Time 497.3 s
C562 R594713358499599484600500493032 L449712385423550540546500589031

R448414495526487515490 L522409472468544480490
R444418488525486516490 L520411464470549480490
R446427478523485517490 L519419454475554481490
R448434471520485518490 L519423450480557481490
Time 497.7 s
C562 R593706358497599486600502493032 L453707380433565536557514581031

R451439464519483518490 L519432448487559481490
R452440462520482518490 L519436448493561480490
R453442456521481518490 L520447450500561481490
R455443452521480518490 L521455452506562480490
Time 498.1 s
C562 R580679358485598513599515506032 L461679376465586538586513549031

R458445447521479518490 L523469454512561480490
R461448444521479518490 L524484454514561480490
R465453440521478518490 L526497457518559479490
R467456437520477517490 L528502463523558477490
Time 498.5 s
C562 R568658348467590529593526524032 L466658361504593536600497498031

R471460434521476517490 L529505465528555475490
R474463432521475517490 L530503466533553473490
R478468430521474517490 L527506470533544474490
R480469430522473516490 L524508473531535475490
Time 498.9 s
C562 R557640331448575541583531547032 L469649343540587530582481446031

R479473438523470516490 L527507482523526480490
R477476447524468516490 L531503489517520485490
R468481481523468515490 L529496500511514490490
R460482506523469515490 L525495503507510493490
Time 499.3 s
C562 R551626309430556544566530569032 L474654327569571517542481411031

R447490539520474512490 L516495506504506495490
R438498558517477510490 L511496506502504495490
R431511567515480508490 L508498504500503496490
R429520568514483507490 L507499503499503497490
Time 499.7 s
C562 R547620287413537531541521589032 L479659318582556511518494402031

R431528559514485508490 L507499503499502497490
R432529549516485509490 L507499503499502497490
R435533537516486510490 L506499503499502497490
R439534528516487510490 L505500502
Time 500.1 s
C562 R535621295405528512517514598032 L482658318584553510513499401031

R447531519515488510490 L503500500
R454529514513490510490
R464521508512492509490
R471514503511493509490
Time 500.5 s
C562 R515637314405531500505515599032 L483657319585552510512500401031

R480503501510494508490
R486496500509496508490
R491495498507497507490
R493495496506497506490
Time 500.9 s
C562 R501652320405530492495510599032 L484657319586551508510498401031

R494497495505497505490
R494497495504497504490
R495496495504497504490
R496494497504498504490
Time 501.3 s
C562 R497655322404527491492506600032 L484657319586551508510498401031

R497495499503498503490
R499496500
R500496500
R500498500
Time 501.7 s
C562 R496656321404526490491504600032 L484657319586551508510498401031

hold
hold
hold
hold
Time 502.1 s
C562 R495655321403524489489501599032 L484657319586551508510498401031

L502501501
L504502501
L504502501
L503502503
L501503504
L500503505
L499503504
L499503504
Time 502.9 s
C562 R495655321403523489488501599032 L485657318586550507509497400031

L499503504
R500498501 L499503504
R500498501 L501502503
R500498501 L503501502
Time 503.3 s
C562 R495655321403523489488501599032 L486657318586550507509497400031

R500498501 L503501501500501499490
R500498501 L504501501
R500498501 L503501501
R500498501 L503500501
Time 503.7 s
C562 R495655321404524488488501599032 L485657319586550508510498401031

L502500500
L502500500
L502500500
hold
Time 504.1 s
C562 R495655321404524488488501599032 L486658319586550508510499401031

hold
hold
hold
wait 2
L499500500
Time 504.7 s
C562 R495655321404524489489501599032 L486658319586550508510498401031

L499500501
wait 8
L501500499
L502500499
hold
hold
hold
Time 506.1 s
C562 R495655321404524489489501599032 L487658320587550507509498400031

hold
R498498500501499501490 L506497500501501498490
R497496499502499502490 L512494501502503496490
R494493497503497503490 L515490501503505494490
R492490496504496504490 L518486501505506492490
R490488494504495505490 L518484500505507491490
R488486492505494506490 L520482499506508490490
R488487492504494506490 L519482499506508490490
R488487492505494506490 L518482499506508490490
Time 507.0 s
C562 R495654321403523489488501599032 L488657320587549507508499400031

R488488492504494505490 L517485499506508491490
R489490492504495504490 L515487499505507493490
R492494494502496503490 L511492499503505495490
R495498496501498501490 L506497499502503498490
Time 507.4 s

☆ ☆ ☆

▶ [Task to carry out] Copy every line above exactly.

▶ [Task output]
Time 497.3 s
C562 R594713358499599484600500493032 L449712385423550540546500589031

R448414495526487515490 L522409472468544480490
R444418488525486516490 L520411464470549480490
R446427478523485517490 L519419454475554481490
R448434471520485518490 L519423450480557481490
Time 497.7 s
C562 R593706358497599486600502493032 L453707380433565536557514581031

R451439464519483518490 L519432448487559481490
R452440462520482518490 L519436448493561480490
R453442456521481518490 L520447450500561481490
R455443452521480518490 L521455452506562480490
Time 498.1 s
C562 R580679358485598513599515506032 L461679376465586538586513549031

R458445447521479518490 L523469454512561480490
R461448444521479518490 L524484454514561480490
R465453440521478518490 L526497457518559479490
R467456437520477517490 L528502463523558477490
Time 498.5 s
C562 R568658348467590529593526524032 L466658361504593536600497498031

R471460434521476517490 L529505465528555475490
R474463432521475517490 L530503466533553473490
R478468430521474517490 L527506470533544474490
R480469430522473516490 L524508473531535475490
Time 498.9 s
C562 R557640331448575541583531547032 L469649343540587530582481446031

R479473438523470516490 L527507482523526480490
R477476447524468516490 L531503489517520485490
R468481481523468515490 L529496500511514490490
R460482506523469515490 L525495503507510493490
Time 499.3 s
C562 R551626309430556544566530569032 L474654327569571517542481411031

R447490539520474512490 L516495506504506495490
R438498558517477510490 L511496506502504495490
R431511567515480508490 L508498504500503496490
R429520568514483507490 L507499503499503497490
Time 499.7 s
C562 R547620287413537531541521589032 L479659318582556511518494402031

R431528559514485508490 L507499503499502497490
R432529549516485509490 L507499503499502497490
R435533537516486510490 L506499503499502497490
R439534528516487510490 L505500502
Time 500.1 s
C562 R535621295405528512517514598032 L482658318584553510513499401031

R447531519515488510490 L503500500
R454529514513490510490
R464521508512492509490
R471514503511493509490
Time 500.5 s
C562 R515637314405531500505515599032 L483657319585552510512500401031

R480503501510494508490
R486496500509496508490
R491495498507497507490
R493495496506497506490
Time 500.9 s
C562 R501652320405530492495510599032 L484657319586551508510498401031

R494497495505497505490
R494497495504497504490
R495496495504497504490
R496494497504498504490
Time 501.3 s
C562 R497655322404527491492506600032 L484657319586551508510498401031

R497495499503498503490
R499496500
R500496500
R500498500
Time 501.7 s
C562 R496656321404526490491504600032 L484657319586551508510498401031

hold
hold
hold
hold
Time 502.1 s
C562 R495655321403524489489501599032 L484657319586551508510498401031

L502501501
L504502501
L504502501
L503502503
L501503504
L500503505
L499503504
L499503504
Time 502.9 s
C562 R495655321403523489488501599032 L485657318586550507509497400031

L499503504
R500498501 L499503504
R500498501 L501502503
R500498501 L503501502
Time 503.3 s
C562 R495655321403523489488501599032 L486657318586550507509497400031

R500498501 L503501501500501499490
R500498501 L504501501
R500498501 L503501501
R500498501 L503500501
Time 503.7 s
C562 R495655321404524488488501599032 L485657319586550508510498401031

L502500500
L502500500
L502500500
hold
Time 504.1 s
C562 R495655321404524488488501599032 L486658319586550508510499401031

hold
hold
hold
wait 2
L499500500
Time 504.7 s
C562 R495655321404524489489501599032 L486658319586550508510498401031

L499500501
wait 8
L501500499
L502500499
hold
hold
hold
Time 506.1 s
C562 R495655321404524489489501599032 L487658320587550507509498400031

hold
R498498500501499501490 L506497500501501498490
R497496499502499502490 L512494501502503496490
R494493497503497503490 L515490501503505494490
R492490496504496504490 L518486501505506492490
R490488494504495505490 L518484500505507491490
R488486492505494506490 L520482499506508490490
R488487492504494506490 L519482499506508490490
R488487492505494506490 L518482499506508490490
Time 507.0 s
C562 R495654321403523489488501599032 L488657320587549507508499400031

R488488492504494505490 L517485499506508491490
R489490492504495504490 L515487499505507493490
R492494494502496503490 L511492499503505495490
R495498496501498501490 L506497499502503498490
Time 507.4 s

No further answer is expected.